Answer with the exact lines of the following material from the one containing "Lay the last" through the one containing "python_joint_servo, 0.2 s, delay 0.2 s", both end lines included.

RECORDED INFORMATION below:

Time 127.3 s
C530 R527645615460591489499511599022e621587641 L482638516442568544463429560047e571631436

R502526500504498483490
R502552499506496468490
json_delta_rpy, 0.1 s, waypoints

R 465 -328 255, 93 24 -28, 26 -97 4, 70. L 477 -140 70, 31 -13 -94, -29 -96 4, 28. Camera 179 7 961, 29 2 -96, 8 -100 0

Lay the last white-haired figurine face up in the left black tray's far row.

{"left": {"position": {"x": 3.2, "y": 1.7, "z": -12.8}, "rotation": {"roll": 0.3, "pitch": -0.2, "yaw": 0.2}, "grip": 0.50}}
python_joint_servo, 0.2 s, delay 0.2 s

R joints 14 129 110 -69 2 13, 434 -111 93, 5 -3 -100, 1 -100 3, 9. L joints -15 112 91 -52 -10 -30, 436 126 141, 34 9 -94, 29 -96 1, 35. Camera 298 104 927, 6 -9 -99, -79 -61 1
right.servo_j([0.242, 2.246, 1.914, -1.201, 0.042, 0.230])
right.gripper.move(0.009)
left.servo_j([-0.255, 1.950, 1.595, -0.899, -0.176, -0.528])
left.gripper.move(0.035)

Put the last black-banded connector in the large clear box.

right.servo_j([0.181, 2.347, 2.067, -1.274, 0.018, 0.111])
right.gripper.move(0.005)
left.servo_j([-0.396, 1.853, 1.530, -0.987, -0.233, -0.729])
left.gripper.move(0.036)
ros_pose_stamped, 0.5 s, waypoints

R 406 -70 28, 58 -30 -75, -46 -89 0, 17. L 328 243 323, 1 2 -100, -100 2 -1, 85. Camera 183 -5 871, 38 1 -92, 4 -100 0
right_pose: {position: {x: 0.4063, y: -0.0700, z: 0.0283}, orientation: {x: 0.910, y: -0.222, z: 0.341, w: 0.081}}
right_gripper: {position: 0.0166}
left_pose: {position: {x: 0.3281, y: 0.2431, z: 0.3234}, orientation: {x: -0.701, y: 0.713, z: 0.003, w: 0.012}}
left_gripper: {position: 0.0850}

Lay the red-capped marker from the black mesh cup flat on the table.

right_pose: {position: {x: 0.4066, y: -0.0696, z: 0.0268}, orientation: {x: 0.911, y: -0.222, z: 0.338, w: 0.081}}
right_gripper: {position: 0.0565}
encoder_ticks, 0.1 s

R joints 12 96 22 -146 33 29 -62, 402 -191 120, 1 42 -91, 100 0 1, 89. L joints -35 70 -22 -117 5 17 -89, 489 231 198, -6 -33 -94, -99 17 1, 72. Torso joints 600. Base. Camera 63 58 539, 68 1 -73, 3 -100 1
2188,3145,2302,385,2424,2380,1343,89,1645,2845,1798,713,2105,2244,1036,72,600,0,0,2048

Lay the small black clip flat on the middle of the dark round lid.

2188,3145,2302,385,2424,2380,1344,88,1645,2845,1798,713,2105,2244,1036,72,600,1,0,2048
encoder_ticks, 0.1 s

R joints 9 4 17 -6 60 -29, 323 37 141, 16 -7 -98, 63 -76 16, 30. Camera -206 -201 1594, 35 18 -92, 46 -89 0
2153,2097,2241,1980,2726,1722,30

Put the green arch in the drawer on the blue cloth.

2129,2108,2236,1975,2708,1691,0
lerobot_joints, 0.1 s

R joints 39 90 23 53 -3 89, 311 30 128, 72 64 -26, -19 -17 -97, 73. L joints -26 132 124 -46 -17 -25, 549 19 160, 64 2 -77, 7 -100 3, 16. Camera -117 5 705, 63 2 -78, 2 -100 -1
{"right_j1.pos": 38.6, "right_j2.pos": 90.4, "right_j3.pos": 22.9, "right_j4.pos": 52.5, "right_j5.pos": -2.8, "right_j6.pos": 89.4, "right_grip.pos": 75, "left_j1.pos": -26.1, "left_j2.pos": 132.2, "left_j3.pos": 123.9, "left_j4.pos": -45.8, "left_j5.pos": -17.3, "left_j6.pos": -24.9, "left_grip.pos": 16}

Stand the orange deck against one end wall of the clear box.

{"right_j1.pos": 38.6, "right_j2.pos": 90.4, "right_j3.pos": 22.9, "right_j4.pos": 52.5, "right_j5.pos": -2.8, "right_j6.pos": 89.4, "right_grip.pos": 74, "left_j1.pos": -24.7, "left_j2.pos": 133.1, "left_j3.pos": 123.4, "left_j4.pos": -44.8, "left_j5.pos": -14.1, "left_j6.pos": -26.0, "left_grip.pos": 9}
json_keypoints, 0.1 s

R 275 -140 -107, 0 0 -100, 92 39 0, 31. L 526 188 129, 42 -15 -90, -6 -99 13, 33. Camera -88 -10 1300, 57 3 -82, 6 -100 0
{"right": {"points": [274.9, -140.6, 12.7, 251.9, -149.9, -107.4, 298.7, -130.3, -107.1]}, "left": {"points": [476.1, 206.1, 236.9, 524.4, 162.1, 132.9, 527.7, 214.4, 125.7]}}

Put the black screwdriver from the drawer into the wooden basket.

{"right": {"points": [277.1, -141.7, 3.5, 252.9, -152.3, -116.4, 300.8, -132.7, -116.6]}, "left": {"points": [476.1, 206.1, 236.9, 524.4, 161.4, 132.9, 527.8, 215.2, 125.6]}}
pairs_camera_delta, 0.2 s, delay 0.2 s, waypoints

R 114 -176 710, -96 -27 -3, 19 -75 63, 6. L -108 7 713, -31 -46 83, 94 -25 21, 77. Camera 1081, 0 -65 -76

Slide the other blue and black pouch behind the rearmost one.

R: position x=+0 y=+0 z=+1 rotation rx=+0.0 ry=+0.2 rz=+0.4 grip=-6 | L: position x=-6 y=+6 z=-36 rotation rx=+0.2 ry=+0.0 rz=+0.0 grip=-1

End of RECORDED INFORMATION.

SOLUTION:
Lay the last white-haired figurine face up in the left black tray's far row.

{"left": {"position": {"x": 3.2, "y": 1.7, "z": -12.8}, "rotation": {"roll": 0.3, "pitch": -0.2, "yaw": 0.2}, "grip": 0.50}}
python_joint_servo, 0.2 s, delay 0.2 s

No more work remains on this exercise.